それを全国の映画館で生中継することで動員を上げる、という手法もあるようで。こちらは主に実写映画で使われるようですが、声優さんを集めてアニメでもあるとか。
それに関連して見つけたニュースがこちらです。香取慎吾が「帰るな!」退出者に激怒!舞台挨拶だけで帰ろうとしてる人間に対して。
このページだと見にくかったので、もうちょい要約された別のページをご紹介。香取慎吾、舞台挨拶で「最後まで観てけ」激怒! 堂本剛「ブチ殺す」、二宮和也「キレるよ」…タレントを悩ますジャニヲタの言動 より。

私、この件を知って、上の劇場スタッフの話を思い出しました。「え?お金払ってるんだから、その後どうしようが客の勝手なんでしょ?」と。だからアニメ映画の「特典目当ての観ない客」も黙認されているんだろうと。もちろん、上の件でクレームを入れた人たちとこの件で憤慨する人たちは別の層なのはわかってますが、業界の問題としては同じことではないかと。苦言を呈したのは劇場スタッフさんもこの香取さんも同じなのに、かたや「金払ってんだから勝手だ」「客を小馬鹿にしてる」とクレームを食らい謝罪に追い込まれ、かたや「そうだそうだ、慎吾が可哀相だ!」と同調される。この差は一体?

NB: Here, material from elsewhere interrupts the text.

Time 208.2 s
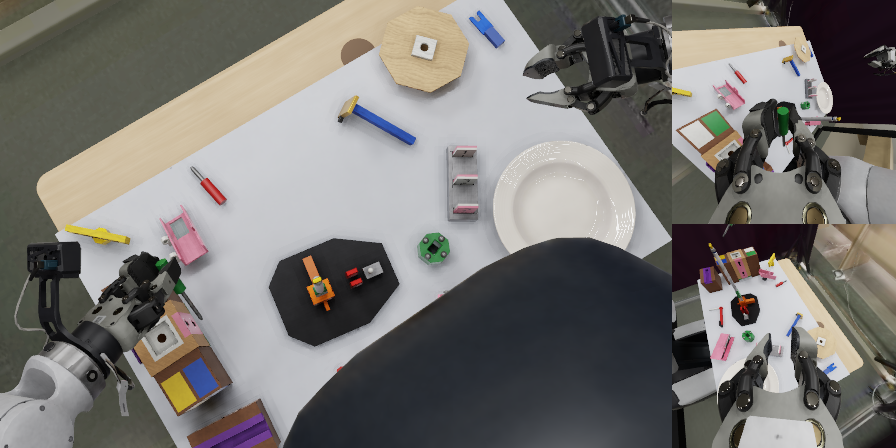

あ、この件に対する私の感想としては「映画の数字を取るために「演じるキャラクターではない自分自身」が出て客引きしてんだから、そんなもん割り切れよ。嫌なら欠席でもしろ」でした。(そう思わないと「公式が特典配布にやる気を出すかどうかで数字が大きく変わる」アニメ映画の現状は辛い)
言っちゃなんですが、舞台挨拶なんてそんな何十回もしない(というか、できない)ですよね?恐らくは、キャストが舞台挨拶の後の映画をガン無視される回数より、劇場スタッフが映画をガン無視される回数のほうが遙かに多いと思う(なにせ扱う作品数が凄いだろうし)。「自分が制作に直接関わったかどうか」は確かに大きいですが、それでも「実際に映画に背を向けられる苦痛」は劇場スタッフのほうが味わってるんじゃないか?
ちなみに、「ハロウィンの花嫁」の少し後に公開された某アニメ映画が特典ばらまいてたんでファンの反応を見てみたんですが、「同じ映画を5回も観れば飽きる。もう特典だけもらって帰ろう」とか「特典なくなってた。お金無駄にした」なんてことを堂々とツイートしてるファンがいて、ちょっと呆れましたね。「大好きな作品の、多分最初で最後の映画だろうに、飽きるの早いな」と思った……。私が「気に入ったものは何度でも見る、読む」タイプなので、なおさらそう思うのかもしれませんが。でも、「名作は何度でも見れる」は万国共通だと思う……。あ、もちろん「特典目当てながらも映画も20回しっかり観てる。まだまだ観れる」というファンの方もいらっしゃり、私もとても微笑ましい気持ちになりました。
……とまあ、私の主張をぶちまけてみましたが、これを読まれてどう思われるかは自由です。